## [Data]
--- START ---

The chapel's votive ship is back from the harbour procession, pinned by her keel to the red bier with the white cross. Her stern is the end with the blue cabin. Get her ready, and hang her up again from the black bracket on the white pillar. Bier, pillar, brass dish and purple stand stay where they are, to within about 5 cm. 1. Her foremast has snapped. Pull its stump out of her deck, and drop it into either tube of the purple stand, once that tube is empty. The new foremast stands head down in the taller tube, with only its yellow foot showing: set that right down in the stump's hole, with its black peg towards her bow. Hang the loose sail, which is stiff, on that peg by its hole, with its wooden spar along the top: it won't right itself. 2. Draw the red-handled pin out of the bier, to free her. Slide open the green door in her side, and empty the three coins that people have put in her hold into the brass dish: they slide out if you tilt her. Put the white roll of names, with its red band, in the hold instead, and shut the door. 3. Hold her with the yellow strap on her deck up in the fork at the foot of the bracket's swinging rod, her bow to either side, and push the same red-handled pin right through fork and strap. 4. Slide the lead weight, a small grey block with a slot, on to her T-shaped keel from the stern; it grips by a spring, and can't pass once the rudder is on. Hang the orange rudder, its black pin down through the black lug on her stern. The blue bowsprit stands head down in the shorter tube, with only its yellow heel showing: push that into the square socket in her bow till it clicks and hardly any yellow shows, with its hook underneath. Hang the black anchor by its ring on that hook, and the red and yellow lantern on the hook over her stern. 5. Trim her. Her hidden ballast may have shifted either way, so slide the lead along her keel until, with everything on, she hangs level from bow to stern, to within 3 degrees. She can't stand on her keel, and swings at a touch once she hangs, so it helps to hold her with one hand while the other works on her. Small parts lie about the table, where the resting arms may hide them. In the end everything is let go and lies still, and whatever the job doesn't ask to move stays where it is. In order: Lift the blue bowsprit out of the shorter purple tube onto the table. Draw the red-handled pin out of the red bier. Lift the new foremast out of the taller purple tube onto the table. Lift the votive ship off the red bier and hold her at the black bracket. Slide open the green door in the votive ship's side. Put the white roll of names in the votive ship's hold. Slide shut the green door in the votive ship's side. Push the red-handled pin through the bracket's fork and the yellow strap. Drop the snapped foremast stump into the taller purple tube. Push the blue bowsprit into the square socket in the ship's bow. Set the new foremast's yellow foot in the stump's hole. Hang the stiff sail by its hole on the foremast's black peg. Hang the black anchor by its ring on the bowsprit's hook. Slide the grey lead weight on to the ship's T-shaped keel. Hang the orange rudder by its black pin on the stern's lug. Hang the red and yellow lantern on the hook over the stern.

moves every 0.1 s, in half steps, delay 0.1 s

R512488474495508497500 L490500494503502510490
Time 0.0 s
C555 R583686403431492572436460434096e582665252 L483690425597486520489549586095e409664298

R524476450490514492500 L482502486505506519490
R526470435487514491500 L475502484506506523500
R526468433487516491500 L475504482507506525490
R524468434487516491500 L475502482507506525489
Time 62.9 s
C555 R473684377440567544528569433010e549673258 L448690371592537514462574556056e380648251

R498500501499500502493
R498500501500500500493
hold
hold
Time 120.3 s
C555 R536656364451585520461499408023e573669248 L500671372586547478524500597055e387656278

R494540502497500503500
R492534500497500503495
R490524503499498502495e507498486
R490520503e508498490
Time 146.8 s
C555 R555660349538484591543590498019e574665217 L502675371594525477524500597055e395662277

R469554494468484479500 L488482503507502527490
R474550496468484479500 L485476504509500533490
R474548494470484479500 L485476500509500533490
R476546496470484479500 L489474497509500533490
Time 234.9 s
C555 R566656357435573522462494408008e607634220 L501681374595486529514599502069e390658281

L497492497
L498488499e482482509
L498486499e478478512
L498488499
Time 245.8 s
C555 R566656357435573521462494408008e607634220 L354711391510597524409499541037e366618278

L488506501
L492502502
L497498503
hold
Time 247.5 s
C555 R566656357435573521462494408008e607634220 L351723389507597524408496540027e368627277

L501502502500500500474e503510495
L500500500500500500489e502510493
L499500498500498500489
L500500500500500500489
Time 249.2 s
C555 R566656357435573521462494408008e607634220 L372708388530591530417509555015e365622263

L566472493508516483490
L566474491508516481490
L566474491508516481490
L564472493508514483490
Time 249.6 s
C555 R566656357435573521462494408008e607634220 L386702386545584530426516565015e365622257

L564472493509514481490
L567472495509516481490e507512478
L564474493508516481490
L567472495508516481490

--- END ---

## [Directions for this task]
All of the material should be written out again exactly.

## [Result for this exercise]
The chapel's votive ship is back from the harbour procession, pinned by her keel to the red bier with the white cross. Her stern is the end with the blue cabin. Get her ready, and hang her up again from the black bracket on the white pillar. Bier, pillar, brass dish and purple stand stay where they are, to within about 5 cm. 1. Her foremast has snapped. Pull its stump out of her deck, and drop it into either tube of the purple stand, once that tube is empty. The new foremast stands head down in the taller tube, with only its yellow foot showing: set that right down in the stump's hole, with its black peg towards her bow. Hang the loose sail, which is stiff, on that peg by its hole, with its wooden spar along the top: it won't right itself. 2. Draw the red-handled pin out of the bier, to free her. Slide open the green door in her side, and empty the three coins that people have put in her hold into the brass dish: they slide out if you tilt her. Put the white roll of names, with its red band, in the hold instead, and shut the door. 3. Hold her with the yellow strap on her deck up in the fork at the foot of the bracket's swinging rod, her bow to either side, and push the same red-handled pin right through fork and strap. 4. Slide the lead weight, a small grey block with a slot, on to her T-shaped keel from the stern; it grips by a spring, and can't pass once the rudder is on. Hang the orange rudder, its black pin down through the black lug on her stern. The blue bowsprit stands head down in the shorter tube, with only its yellow heel showing: push that into the square socket in her bow till it clicks and hardly any yellow shows, with its hook underneath. Hang the black anchor by its ring on that hook, and the red and yellow lantern on the hook over her stern. 5. Trim her. Her hidden ballast may have shifted either way, so slide the lead along her keel until, with everything on, she hangs level from bow to stern, to within 3 degrees. She can't stand on her keel, and swings at a touch once she hangs, so it helps to hold her with one hand while the other works on her. Small parts lie about the table, where the resting arms may hide them. In the end everything is let go and lies still, and whatever the job doesn't ask to move stays where it is. In order: Lift the blue bowsprit out of the shorter purple tube onto the table. Draw the red-handled pin out of the red bier. Lift the new foremast out of the taller purple tube onto the table. Lift the votive ship off the red bier and hold her at the black bracket. Slide open the green door in the votive ship's side. Put the white roll of names in the votive ship's hold. Slide shut the green door in the votive ship's side. Push the red-handled pin through the bracket's fork and the yellow strap. Drop the snapped foremast stump into the taller purple tube. Push the blue bowsprit into the square socket in the ship's bow. Set the new foremast's yellow foot in the stump's hole. Hang the stiff sail by its hole on the foremast's black peg. Hang the black anchor by its ring on the bowsprit's hook. Slide the grey lead weight on to the ship's T-shaped keel. Hang the orange rudder by its black pin on the stern's lug. Hang the red and yellow lantern on the hook over the stern.

moves every 0.1 s, in half steps, delay 0.1 s

R512488474495508497500 L490500494503502510490
Time 0.0 s
C555 R583686403431492572436460434096e582665252 L483690425597486520489549586095e409664298

R524476450490514492500 L482502486505506519490
R526470435487514491500 L475502484506506523500
R526468433487516491500 L475504482507506525490
R524468434487516491500 L475502482507506525489
Time 62.9 s
C555 R473684377440567544528569433010e549673258 L448690371592537514462574556056e380648251

R498500501499500502493
R498500501500500500493
hold
hold
Time 120.3 s
C555 R536656364451585520461499408023e573669248 L500671372586547478524500597055e387656278

R494540502497500503500
R492534500497500503495
R490524503499498502495e507498486
R490520503e508498490
Time 146.8 s
C555 R555660349538484591543590498019e574665217 L502675371594525477524500597055e395662277

R469554494468484479500 L488482503507502527490
R474550496468484479500 L485476504509500533490
R474548494470484479500 L485476500509500533490
R476546496470484479500 L489474497509500533490
Time 234.9 s
C555 R566656357435573522462494408008e607634220 L501681374595486529514599502069e390658281

L497492497
L498488499e482482509
L498486499e478478512
L498488499
Time 245.8 s
C555 R566656357435573521462494408008e607634220 L354711391510597524409499541037e366618278

L488506501
L492502502
L497498503
hold
Time 247.5 s
C555 R566656357435573521462494408008e607634220 L351723389507597524408496540027e368627277

L501502502500500500474e503510495
L500500500500500500489e502510493
L499500498500498500489
L500500500500500500489
Time 249.2 s
C555 R566656357435573521462494408008e607634220 L372708388530591530417509555015e365622263

L566472493508516483490
L566474491508516481490
L566474491508516481490
L564472493508514483490
Time 249.6 s
C555 R566656357435573521462494408008e607634220 L386702386545584530426516565015e365622257

L564472493509514481490
L567472495509516481490e507512478
L564474493508516481490
L567472495508516481490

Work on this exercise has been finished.